Da ich eigentlich an einem deutsch-tschechischen Austausch interessiert bin, suchte ich erst mal weiter. Es gibt auf der Webseite zwar die Möglichkeit, potenzielle Brieffreunde je nach Land zu filtern, aber schnell wurde mir klar, dass keine aktiven Mitglieder aus Tschechien registriert sind. Die große Mehrheit kommt aus Deutschland. Vielleicht ist es einfach die falsche Webseite. Dann fand ich die Seite http://www.nj.cz/brieffreunde1.html, auf der mehrere Nutzer aus Tschechien eine Anzeige geschaltet haben, in denen sie nach deutschen Brieffreunden suchen. Das klang gut. Ich schrieb einer tschechischen Frau in meinem Alter eine E-Mail, erhielt aber keine Rückmeldung. Auf der Seite ist kein Datum vorhanden, deswegen kann es gut sein, dass die Anzeigen nicht mehr aktuell sind. Aufgeben kam nicht in Frage und deswegen registrierte ich mich auf einer dritten Seite namens Mylanguageexchange, die damit wirbt, Brieffreundschaften zum Sprachaustausch zu vermitteln. Nachdem ich mich registriert hatte und meine erste potenzielle tschechische Brieffreundin anschreiben wollte, wurde mir angezeigt, dass Nachrichtenschreiben  kostenpflichtig und nur für Premium-Mitglieder möglich ist. Wie schade. Auf dieser Webseite konnte ich zwar selbst niemanden anschreiben, aber ich gab in meinem Profil an, dass ich auf der Suche nach einem deutsch-tschechischen Austausch bin und hoffte, dass mich ein Premium-Mitglied anschreiben würde. Mich erreichten tatsächlich einige Nachrichten, allerdings von Nutzern aus den USA und Finnland, aus Tschechien war leider nichts dabei. Ab zur Post! Foto: Stephanie Bergwinkl

Mein Fazit – Habe ich einen Brieffreund gefunden?

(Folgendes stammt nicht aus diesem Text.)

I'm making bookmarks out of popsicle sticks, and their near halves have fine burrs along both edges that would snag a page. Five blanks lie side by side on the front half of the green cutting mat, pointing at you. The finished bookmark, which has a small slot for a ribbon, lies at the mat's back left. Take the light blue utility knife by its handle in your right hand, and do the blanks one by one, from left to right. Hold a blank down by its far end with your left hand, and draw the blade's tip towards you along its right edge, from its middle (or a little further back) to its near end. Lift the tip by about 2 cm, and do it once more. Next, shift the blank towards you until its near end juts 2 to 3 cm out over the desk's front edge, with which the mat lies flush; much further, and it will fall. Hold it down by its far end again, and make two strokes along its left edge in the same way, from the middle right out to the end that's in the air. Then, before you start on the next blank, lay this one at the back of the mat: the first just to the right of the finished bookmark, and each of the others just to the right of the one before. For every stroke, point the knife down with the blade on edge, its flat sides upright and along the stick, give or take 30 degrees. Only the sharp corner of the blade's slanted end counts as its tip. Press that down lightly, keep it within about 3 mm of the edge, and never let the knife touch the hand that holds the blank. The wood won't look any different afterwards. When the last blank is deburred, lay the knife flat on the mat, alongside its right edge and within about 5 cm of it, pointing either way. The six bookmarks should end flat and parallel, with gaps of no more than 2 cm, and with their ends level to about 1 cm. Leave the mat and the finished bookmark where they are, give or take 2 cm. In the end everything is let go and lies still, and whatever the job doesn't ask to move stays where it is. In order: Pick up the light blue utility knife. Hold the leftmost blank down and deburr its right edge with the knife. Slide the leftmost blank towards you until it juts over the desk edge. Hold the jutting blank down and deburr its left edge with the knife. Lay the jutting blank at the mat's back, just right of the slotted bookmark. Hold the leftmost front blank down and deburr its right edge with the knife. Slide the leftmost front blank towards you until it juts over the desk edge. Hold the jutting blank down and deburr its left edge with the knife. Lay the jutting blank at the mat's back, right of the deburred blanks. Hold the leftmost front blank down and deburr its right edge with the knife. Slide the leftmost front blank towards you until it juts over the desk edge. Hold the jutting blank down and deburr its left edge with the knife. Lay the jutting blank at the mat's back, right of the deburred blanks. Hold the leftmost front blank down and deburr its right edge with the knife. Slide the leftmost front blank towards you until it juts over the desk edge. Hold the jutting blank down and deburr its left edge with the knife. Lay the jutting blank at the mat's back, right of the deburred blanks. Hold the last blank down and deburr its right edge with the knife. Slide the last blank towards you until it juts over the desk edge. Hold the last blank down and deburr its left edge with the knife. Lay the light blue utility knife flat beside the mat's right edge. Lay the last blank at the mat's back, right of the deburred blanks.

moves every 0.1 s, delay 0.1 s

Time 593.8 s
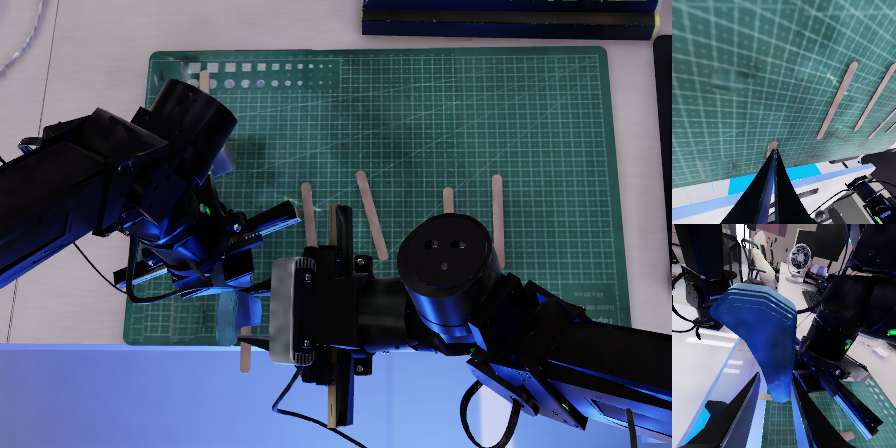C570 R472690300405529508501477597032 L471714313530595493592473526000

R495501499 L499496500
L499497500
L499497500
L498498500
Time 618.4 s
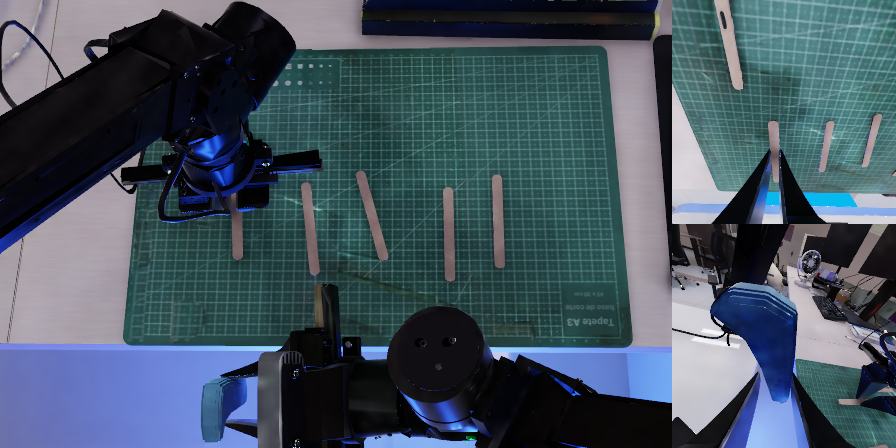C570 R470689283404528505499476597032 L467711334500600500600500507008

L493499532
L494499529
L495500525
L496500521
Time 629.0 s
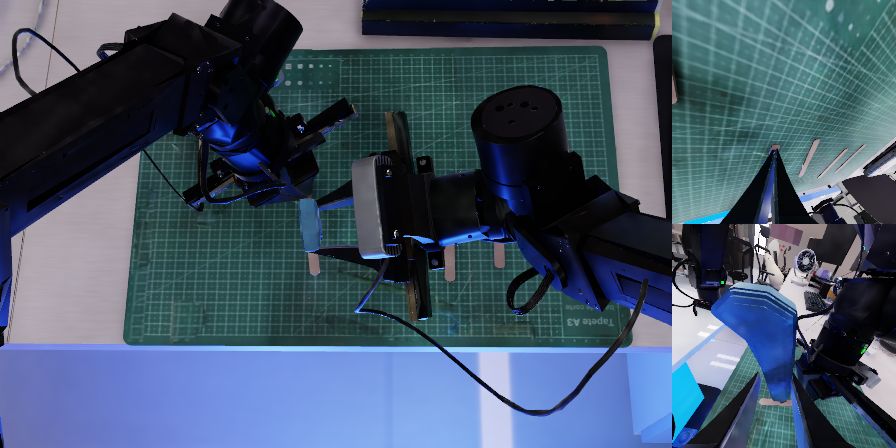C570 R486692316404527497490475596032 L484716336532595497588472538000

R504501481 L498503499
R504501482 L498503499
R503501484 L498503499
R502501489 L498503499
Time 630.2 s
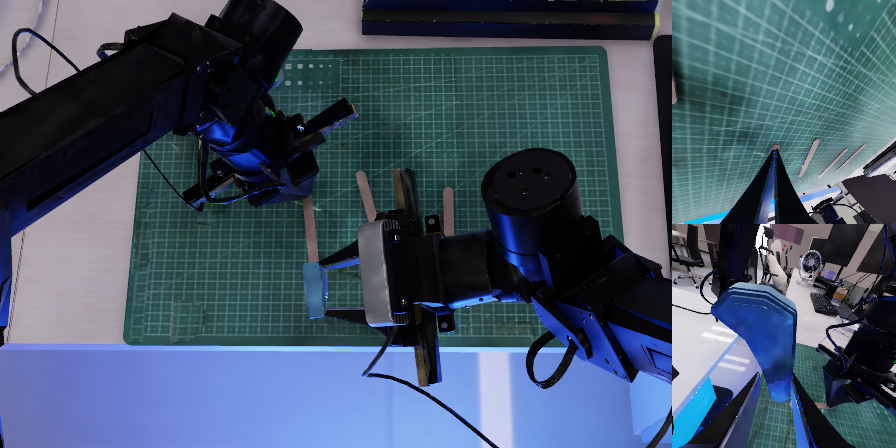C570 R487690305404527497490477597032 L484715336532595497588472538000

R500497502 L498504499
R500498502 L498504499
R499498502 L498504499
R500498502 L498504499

Es ist also gar nicht so einfach, eine länderspezifische Brieffreundschaft, wie in meinem Fall deutsch-tschechisch, zu finden. Insgesamt habe ich aber den Eindruck, dass es – auch in 2020 – durchaus Menschen gibt, die daran Interesse haben. Ich checkte nochmals meinen Posteingang der ersten Webseite brieffreunde.de und hatte mittlerweile vier weitere Anfragen von deutschen Nutzern bezüglich einer Brieffreundschaft. Ich entschied mich für eine sympathisch klingende Nachricht eines Nutzers aus Paderborn und kurze Zeit später erhielt ich die Adresse meines potenziellen Brieffreundes. Und dann machte ich mich endlich ans Schreiben, nachdem ich doch so viel Zeit mit der Suche verbracht hatte. Es war wirklich nicht einfach, einem fremden Menschen aus dem Nichts einen Brief zu schreiben, aber es ist eine gute Möglichkeit, über sein eigenes Leben und Umwelt zu reflektieren. Es entschleunigt und spätestens, wenn man den fertigen Brief in den Händen hält, hat man das Gefühl, etwas geschafft zu haben. Man kann bei einer internationalen Brieffreundschaft einen Einblick in eine neue Kultur bekommen und eine Sprache üben, aber auch bei einem innerdeutschen Austausch vergeht einem mit Sicherheit jeglicher Corona-Blues.